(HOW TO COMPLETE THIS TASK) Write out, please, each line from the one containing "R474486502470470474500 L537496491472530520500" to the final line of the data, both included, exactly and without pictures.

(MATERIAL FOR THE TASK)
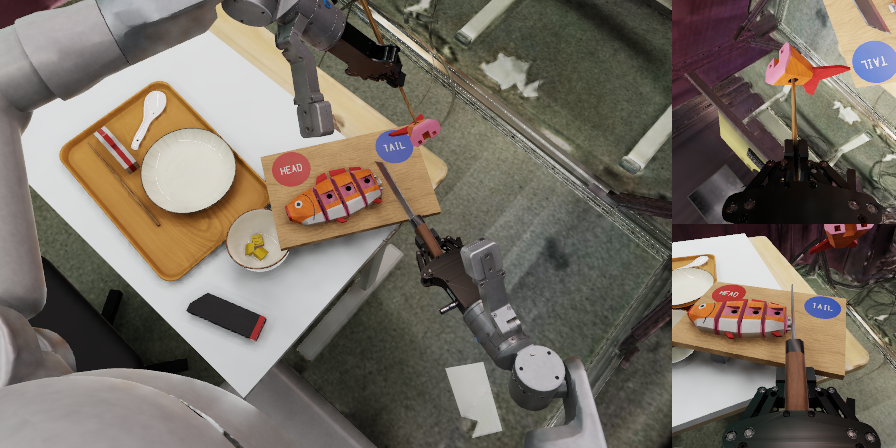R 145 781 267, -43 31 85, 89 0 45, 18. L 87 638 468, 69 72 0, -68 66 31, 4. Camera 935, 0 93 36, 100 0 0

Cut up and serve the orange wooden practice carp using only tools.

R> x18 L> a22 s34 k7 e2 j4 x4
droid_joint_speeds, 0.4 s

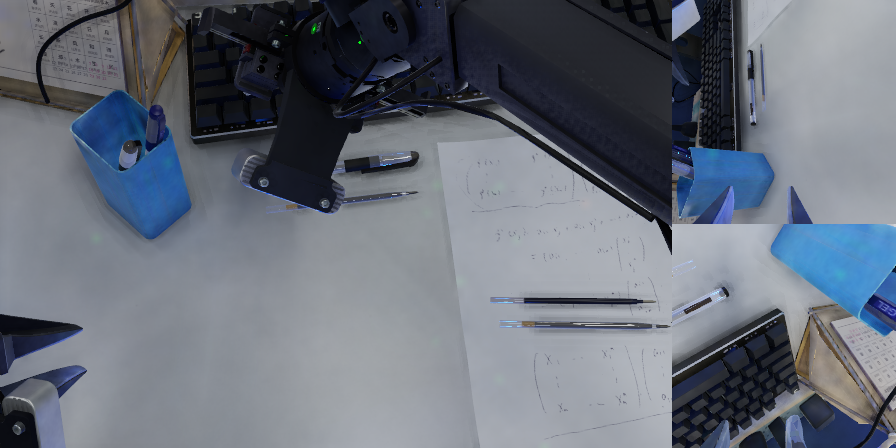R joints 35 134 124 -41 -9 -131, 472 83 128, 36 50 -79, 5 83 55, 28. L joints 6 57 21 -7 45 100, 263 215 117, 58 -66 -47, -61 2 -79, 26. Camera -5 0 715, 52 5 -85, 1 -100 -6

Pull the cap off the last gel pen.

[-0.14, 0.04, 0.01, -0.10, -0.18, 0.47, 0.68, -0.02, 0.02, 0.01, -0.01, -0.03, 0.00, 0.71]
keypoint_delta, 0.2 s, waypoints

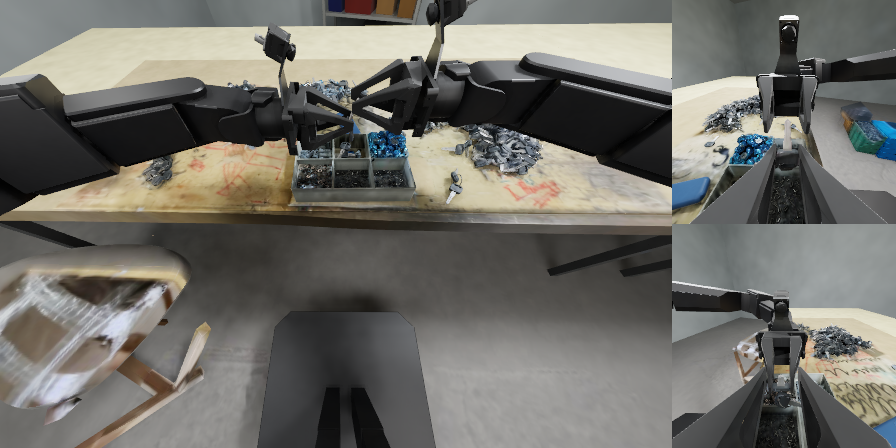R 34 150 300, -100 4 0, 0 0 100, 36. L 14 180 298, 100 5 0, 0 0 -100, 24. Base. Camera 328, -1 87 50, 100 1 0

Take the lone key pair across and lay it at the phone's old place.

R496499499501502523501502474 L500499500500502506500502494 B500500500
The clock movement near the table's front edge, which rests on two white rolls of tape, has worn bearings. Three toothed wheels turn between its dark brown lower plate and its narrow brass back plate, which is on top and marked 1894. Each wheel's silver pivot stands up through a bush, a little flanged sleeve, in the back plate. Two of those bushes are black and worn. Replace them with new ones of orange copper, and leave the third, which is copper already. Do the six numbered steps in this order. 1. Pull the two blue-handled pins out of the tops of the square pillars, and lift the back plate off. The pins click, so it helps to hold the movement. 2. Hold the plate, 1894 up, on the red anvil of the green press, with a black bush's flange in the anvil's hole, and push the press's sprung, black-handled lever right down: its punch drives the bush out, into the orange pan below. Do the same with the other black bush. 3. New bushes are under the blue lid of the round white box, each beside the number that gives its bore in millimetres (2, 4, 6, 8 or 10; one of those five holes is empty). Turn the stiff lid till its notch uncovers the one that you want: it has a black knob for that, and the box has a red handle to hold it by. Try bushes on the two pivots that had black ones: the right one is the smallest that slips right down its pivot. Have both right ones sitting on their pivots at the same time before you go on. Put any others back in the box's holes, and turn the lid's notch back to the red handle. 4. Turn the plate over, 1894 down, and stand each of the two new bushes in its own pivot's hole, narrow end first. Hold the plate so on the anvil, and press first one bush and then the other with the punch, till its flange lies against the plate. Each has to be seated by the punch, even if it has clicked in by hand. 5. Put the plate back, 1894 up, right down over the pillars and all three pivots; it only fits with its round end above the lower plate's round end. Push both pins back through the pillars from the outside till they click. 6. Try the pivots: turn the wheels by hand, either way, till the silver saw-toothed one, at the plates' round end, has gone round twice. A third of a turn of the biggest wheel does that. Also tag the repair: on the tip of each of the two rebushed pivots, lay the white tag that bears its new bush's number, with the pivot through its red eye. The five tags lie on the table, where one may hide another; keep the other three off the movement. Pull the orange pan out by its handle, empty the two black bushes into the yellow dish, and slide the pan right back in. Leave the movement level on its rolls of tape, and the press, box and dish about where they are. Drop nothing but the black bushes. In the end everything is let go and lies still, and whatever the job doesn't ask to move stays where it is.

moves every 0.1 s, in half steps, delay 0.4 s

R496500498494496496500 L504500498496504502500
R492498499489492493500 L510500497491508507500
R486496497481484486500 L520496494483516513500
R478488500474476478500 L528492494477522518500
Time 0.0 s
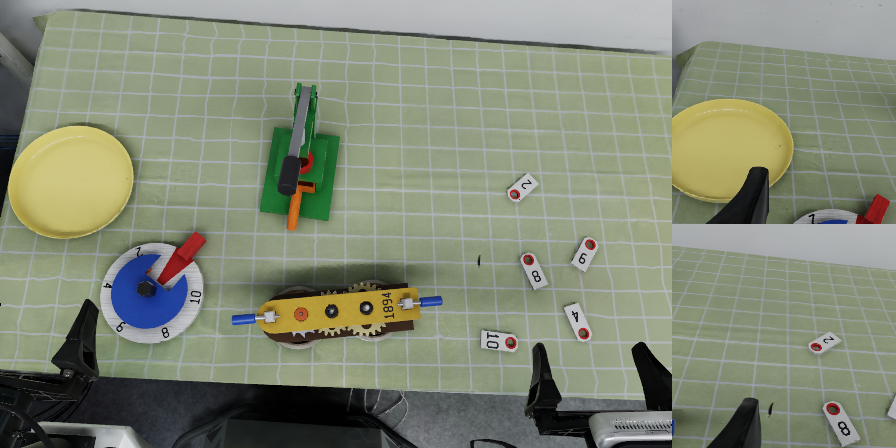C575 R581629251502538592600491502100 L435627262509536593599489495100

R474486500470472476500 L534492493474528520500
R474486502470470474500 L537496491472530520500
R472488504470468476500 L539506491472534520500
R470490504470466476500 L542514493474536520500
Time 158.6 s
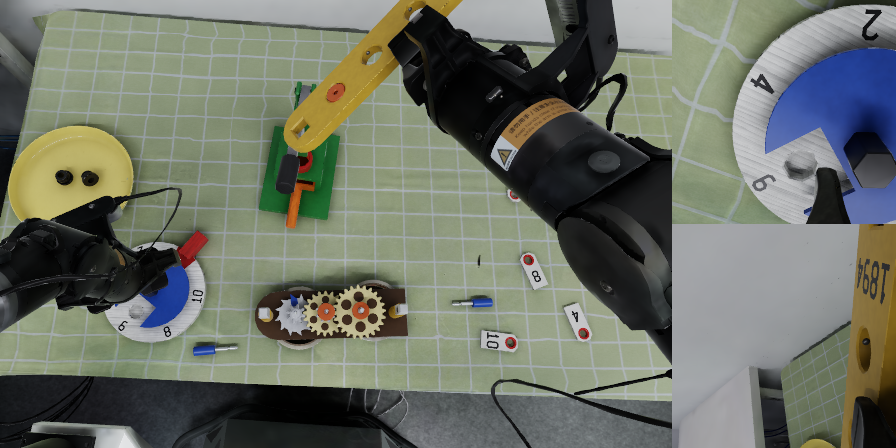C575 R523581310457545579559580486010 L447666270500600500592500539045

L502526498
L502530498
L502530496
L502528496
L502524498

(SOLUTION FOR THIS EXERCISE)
R474486502470470474500 L537496491472530520500
R472488504470468476500 L539506491472534520500
R470490504470466476500 L542514493474536520500
Time 158.6 s
C575 R523581310457545579559580486010 L447666270500600500592500539045

L502526498
L502530498
L502530496
L502528496
L502524498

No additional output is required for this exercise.